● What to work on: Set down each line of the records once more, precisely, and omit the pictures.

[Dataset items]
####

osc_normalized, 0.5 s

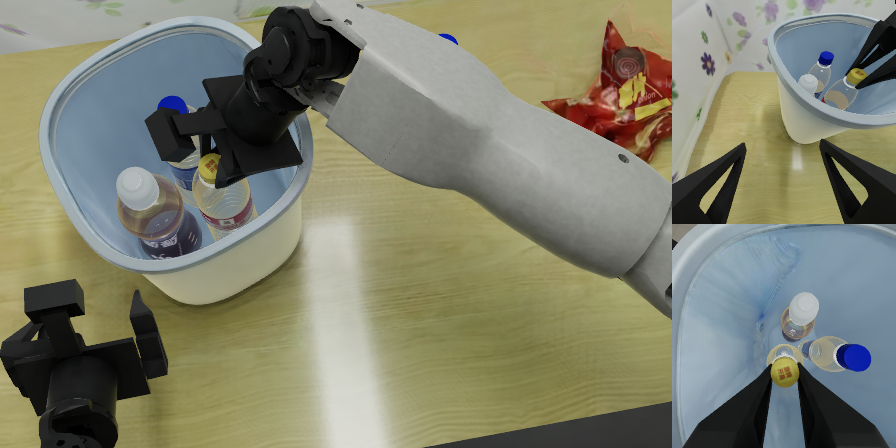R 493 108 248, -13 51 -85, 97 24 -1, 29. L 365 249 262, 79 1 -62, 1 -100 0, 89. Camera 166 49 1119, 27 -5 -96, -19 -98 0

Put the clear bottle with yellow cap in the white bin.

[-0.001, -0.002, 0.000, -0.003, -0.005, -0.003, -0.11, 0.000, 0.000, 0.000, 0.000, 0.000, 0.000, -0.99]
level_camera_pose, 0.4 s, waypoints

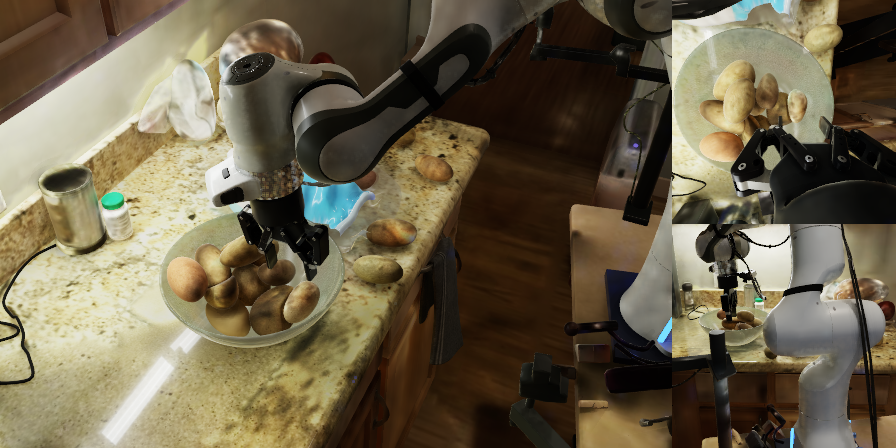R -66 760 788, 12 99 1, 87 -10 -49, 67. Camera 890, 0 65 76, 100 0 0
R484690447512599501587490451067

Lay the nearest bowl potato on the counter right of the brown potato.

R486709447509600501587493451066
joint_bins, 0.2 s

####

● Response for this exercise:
osc_normalized, 0.5 s

R 493 108 248, -13 51 -85, 97 24 -1, 29. L 365 249 262, 79 1 -62, 1 -100 0, 89. Camera 166 49 1119, 27 -5 -96, -19 -98 0

Put the clear bottle with yellow cap in the white bin.

[-0.001, -0.002, 0.000, -0.003, -0.005, -0.003, -0.11, 0.000, 0.000, 0.000, 0.000, 0.000, 0.000, -0.99]
level_camera_pose, 0.4 s, waypoints

R -66 760 788, 12 99 1, 87 -10 -49, 67. Camera 890, 0 65 76, 100 0 0
R484690447512599501587490451067

Lay the nearest bowl potato on the counter right of the brown potato.

R486709447509600501587493451066
joint_bins, 0.2 s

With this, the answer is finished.